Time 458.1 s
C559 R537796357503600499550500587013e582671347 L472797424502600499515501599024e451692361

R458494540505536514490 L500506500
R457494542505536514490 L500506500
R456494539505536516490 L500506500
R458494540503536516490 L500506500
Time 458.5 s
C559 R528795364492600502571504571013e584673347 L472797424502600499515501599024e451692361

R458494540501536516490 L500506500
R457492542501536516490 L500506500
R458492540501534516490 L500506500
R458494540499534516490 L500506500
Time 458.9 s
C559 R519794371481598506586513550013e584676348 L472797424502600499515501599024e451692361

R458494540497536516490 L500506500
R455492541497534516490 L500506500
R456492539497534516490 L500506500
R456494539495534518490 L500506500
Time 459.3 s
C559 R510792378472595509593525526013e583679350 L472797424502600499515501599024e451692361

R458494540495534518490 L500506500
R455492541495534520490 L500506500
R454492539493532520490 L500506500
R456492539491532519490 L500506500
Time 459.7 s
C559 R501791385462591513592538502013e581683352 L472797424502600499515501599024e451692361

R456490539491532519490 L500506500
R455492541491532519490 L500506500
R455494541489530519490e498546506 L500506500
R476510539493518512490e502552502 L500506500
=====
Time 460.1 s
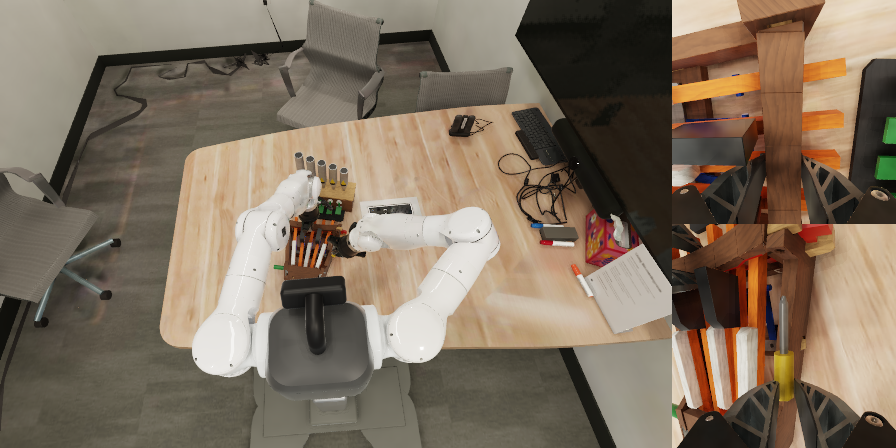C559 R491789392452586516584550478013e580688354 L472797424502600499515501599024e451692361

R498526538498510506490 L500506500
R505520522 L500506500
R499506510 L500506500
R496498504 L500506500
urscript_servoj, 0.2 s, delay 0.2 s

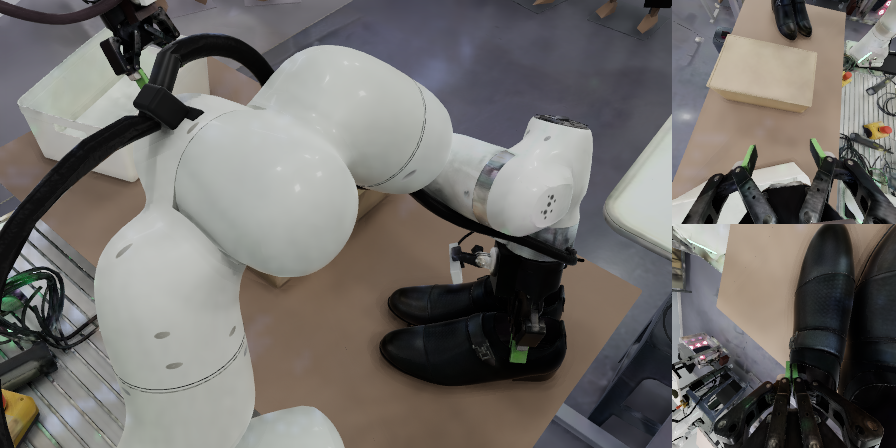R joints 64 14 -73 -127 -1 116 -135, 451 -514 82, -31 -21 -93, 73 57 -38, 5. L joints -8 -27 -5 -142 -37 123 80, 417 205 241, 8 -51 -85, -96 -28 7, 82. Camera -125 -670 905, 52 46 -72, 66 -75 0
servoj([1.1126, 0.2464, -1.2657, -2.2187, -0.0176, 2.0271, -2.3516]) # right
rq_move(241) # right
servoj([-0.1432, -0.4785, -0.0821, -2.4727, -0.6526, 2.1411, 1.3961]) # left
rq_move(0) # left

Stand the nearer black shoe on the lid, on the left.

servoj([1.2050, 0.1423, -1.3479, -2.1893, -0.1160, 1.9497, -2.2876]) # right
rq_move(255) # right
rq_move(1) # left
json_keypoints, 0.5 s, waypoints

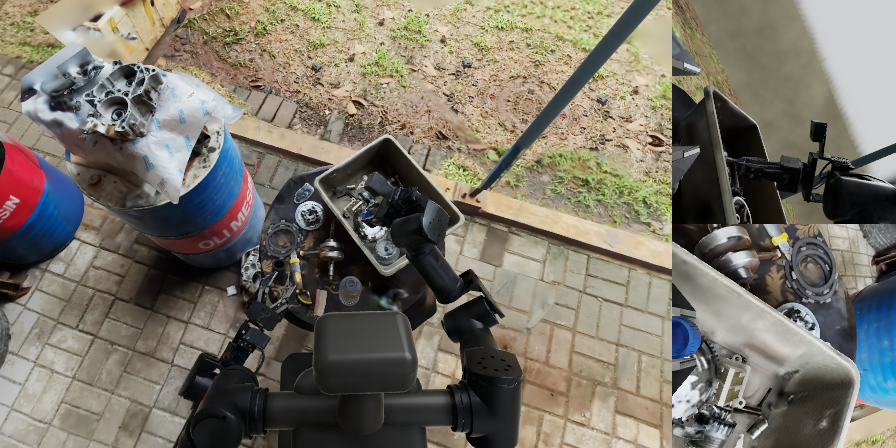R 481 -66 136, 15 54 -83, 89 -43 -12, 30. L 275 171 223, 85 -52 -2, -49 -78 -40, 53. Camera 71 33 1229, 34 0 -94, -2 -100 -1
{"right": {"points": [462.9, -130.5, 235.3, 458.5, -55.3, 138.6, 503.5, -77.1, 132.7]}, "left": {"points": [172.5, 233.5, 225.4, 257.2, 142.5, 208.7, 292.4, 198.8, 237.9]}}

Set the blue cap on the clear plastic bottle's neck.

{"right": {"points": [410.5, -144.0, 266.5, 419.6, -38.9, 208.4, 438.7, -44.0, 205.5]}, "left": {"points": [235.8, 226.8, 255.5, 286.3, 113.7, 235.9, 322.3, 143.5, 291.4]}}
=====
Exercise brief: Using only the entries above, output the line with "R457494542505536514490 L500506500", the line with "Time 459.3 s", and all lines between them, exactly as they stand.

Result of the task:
R457494542505536514490 L500506500
R456494539505536516490 L500506500
R458494540503536516490 L500506500
Time 458.5 s
C559 R528795364492600502571504571013e584673347 L472797424502600499515501599024e451692361

R458494540501536516490 L500506500
R457492542501536516490 L500506500
R458492540501534516490 L500506500
R458494540499534516490 L500506500
Time 458.9 s
C559 R519794371481598506586513550013e584676348 L472797424502600499515501599024e451692361

R458494540497536516490 L500506500
R455492541497534516490 L500506500
R456492539497534516490 L500506500
R456494539495534518490 L500506500
Time 459.3 s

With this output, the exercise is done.